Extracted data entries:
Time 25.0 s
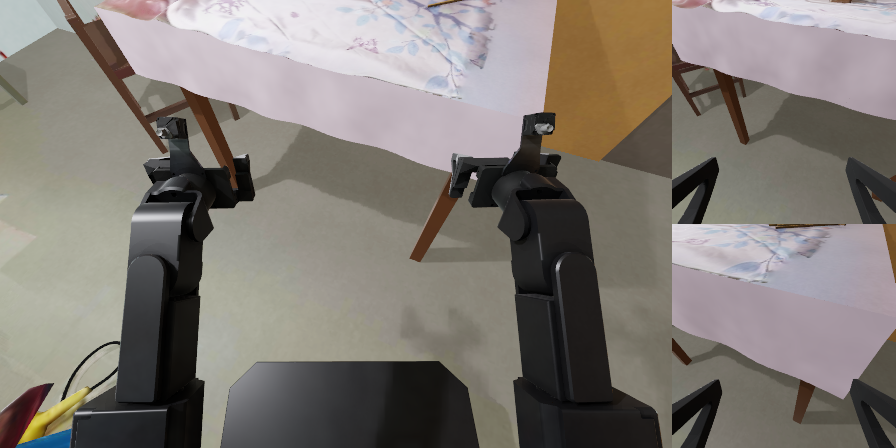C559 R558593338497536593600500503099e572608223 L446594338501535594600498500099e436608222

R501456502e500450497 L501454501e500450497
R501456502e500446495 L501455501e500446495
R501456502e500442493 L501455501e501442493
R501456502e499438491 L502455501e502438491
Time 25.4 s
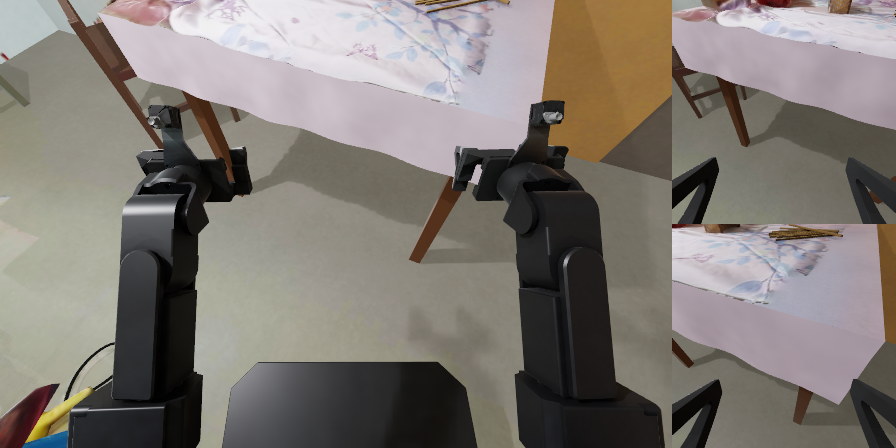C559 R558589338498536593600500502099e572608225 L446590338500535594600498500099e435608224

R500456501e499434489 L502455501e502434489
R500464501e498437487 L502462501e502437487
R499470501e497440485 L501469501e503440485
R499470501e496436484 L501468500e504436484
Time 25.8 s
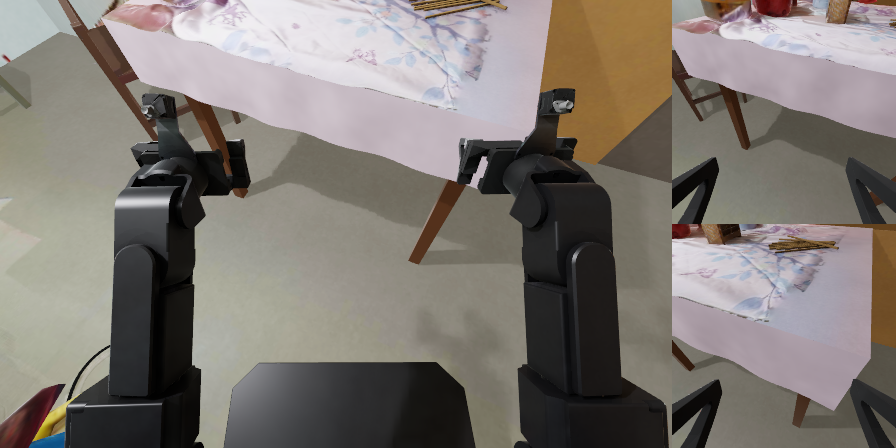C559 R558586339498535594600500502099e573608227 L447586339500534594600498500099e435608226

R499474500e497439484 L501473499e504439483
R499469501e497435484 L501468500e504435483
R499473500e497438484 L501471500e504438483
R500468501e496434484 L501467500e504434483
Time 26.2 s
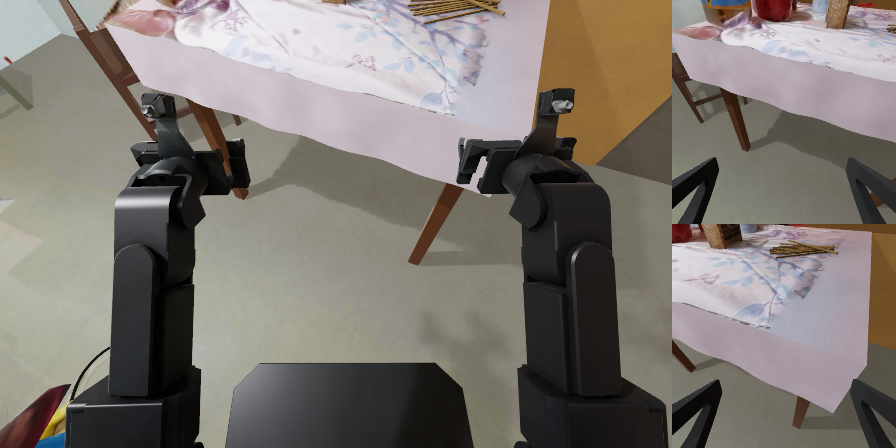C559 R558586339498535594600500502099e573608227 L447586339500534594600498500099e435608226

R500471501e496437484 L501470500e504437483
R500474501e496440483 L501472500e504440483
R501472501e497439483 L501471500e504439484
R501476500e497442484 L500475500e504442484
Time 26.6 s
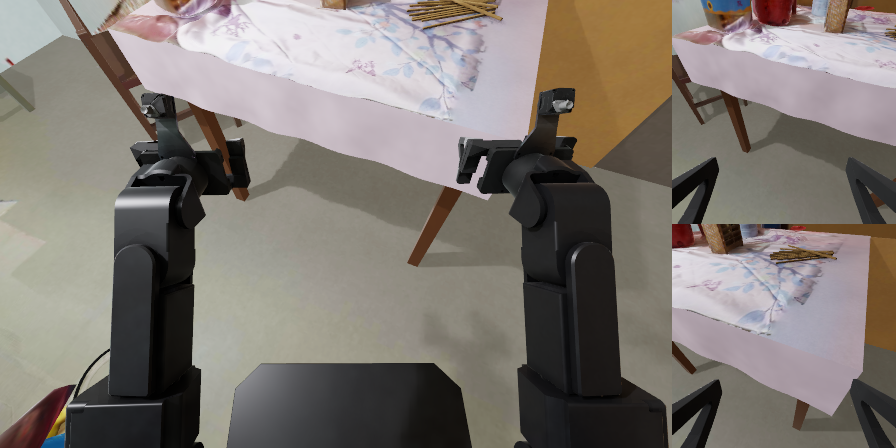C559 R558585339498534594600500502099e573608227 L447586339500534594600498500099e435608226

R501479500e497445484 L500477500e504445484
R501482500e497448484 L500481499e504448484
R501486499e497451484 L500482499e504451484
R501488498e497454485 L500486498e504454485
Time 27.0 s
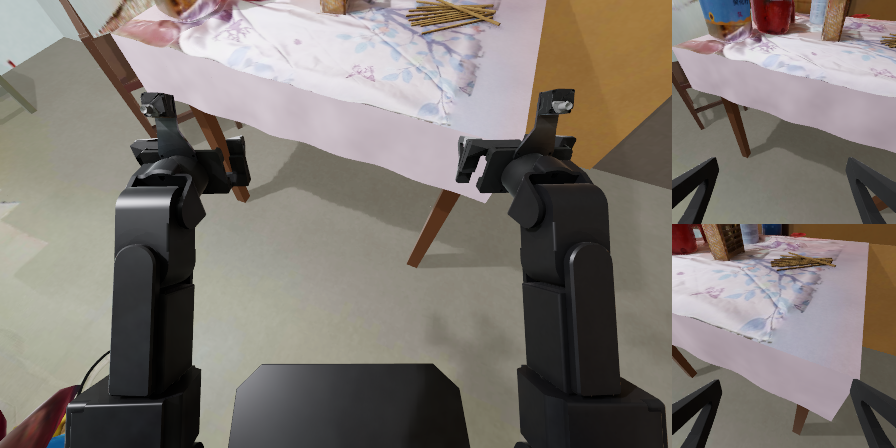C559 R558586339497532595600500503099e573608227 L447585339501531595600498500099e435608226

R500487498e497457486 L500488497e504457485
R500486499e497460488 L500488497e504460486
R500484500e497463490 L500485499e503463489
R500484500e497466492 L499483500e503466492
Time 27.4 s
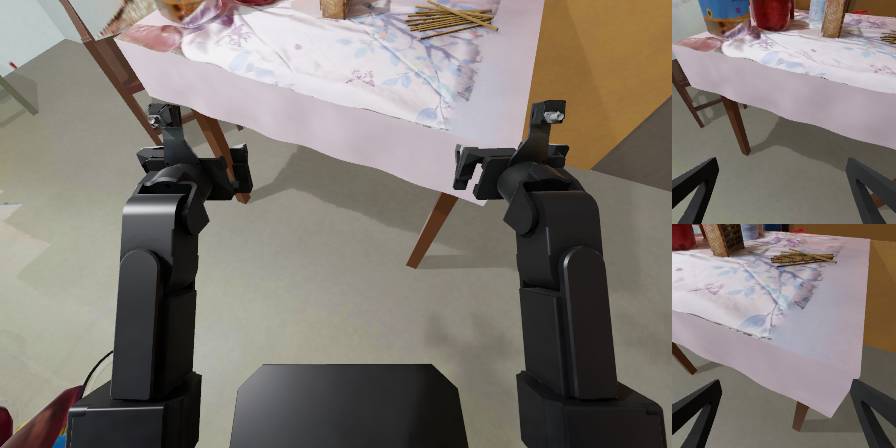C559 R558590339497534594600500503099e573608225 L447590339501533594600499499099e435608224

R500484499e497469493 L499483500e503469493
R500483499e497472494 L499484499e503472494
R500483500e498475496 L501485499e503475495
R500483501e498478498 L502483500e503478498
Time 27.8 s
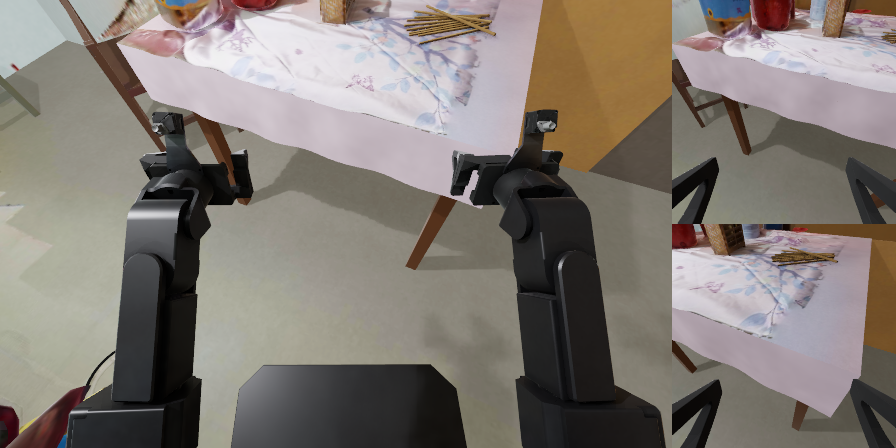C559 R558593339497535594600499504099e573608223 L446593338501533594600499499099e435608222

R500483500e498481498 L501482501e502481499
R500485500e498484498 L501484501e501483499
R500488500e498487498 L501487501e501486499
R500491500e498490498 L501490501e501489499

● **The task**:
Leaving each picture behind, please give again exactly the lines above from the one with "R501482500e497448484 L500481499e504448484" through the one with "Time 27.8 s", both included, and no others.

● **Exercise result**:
R501482500e497448484 L500481499e504448484
R501486499e497451484 L500482499e504451484
R501488498e497454485 L500486498e504454485
Time 27.0 s
C559 R558586339497532595600500503099e573608227 L447585339501531595600498500099e435608226

R500487498e497457486 L500488497e504457485
R500486499e497460488 L500488497e504460486
R500484500e497463490 L500485499e503463489
R500484500e497466492 L499483500e503466492
Time 27.4 s
C559 R558590339497534594600500503099e573608225 L447590339501533594600499499099e435608224

R500484499e497469493 L499483500e503469493
R500483499e497472494 L499484499e503472494
R500483500e498475496 L501485499e503475495
R500483501e498478498 L502483500e503478498
Time 27.8 s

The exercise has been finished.